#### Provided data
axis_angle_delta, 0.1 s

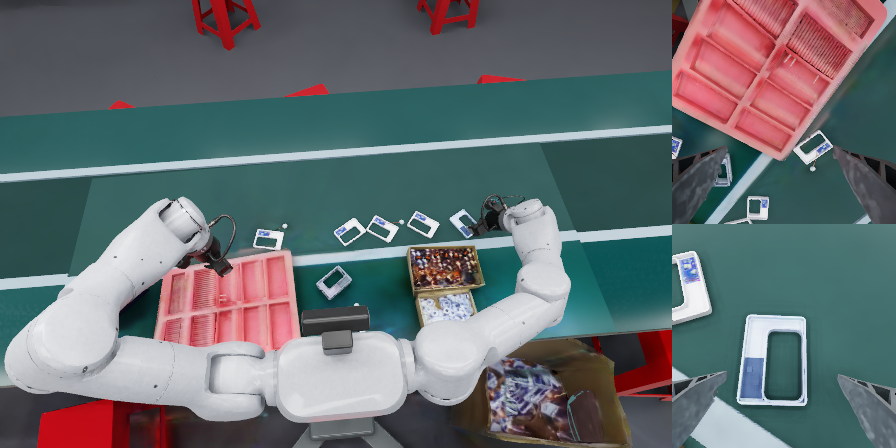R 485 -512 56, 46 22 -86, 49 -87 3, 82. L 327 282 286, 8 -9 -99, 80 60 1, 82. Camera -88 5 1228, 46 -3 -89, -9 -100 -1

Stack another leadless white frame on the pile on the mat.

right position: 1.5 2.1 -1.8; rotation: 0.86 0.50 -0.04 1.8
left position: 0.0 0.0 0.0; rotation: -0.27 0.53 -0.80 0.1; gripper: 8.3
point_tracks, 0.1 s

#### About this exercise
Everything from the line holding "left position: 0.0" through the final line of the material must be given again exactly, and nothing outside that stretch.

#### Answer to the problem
left position: 0.0 0.0 0.0; rotation: -0.27 0.53 -0.80 0.1; gripper: 8.3
point_tracks, 0.1 s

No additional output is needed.